Hello,
I have done this in a long time but is this right? I have a differential equation and I want to find the transfer function. Is that right?
Thanks,
r, m, and k are numbers.
Your ODE is:
$\displaystyle m\frac{d^2}{dt^2}x(t)+r\frac{d}{dt}x(t)+kx(t)=a_0\ cos(\omega t)$
This is of the form:
$\displaystyle m\frac{d^2}{dt^2}x(t)+r\frac{d}{dt}x(t)+kx(t)=y(t)$
Now take the Laplace Transform (and assume zero initial conditions):
$\displaystyle ms^2X(s)+rsX(s)+kX(s)=Y(s)$
So:
$\displaystyle X(s)=\frac{1}{ms^2+rs+k}Y(s)$
or:
$\displaystyle G(s)=\frac{1}{ms^2+rs+k}$
CB
Ok, I get that part. What happens when the initial condition isn't zero anymore? lets just say it is 1. Do i have to take the Laplace of (ao cos wt) = s / (s^2 + w^2), multiple it by the transfer function where it will equal to
s / (s^2 + w^2) * 1 / (k + r s + r s^2) ?
or i still use the regular transfer function 1 / (k + r s + r s^2) and plug one into that?
Another question I have is, lets say I solve the second order differential equation and I come up with the general solution.
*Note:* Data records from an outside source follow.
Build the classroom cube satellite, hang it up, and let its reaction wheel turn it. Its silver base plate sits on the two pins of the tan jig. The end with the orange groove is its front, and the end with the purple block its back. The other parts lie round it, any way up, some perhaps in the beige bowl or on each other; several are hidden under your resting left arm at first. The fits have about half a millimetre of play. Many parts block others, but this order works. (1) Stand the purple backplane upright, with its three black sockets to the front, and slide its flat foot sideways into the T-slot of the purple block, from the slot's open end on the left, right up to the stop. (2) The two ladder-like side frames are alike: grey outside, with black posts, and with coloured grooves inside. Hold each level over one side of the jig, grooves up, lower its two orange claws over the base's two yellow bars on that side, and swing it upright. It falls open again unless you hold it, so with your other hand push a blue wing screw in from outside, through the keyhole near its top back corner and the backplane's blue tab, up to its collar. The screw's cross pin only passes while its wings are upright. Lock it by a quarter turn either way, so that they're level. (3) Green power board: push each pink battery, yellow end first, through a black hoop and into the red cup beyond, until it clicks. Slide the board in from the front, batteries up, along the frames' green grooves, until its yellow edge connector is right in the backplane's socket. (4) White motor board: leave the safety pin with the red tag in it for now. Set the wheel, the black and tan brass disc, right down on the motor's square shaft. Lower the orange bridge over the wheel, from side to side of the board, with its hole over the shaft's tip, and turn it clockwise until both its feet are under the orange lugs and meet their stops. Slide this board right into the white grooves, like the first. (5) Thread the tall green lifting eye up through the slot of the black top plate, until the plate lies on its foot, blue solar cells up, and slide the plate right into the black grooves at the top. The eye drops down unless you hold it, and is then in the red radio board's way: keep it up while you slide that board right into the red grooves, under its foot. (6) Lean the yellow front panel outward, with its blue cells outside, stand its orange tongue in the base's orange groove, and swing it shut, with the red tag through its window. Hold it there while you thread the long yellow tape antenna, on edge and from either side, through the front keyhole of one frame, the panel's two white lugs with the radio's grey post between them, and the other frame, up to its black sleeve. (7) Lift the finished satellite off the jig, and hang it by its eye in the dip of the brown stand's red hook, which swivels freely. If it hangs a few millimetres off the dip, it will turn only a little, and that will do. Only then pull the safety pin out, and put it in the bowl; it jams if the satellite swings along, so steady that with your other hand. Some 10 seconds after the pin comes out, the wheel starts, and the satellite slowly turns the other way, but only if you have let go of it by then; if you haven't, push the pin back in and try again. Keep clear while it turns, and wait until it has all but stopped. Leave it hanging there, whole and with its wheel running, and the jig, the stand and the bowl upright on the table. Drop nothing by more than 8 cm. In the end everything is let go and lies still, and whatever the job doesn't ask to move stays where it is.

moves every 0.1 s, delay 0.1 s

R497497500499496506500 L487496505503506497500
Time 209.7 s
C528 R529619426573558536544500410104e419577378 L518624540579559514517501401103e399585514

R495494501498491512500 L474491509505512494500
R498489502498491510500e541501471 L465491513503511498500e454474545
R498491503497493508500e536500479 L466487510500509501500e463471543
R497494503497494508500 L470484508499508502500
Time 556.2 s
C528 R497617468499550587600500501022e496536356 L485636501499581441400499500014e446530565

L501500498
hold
If i take the Laplace transform of that is that similar to the transfer function? What is the differences?
Thanks,
The system you are deriving a transfer function for is like a black box and the transfer function relates the output to the input. When you plug the device in the initial conditions are all zero by definition.
No, you are doing something different from characterising the behaviour of a linear system to an arbitrary input.Another question I have is, lets say I solve the second order differential equation and I come up with the general solution. If i take the Laplace transform of that is that similar to the transfer function? What is the differences?
CB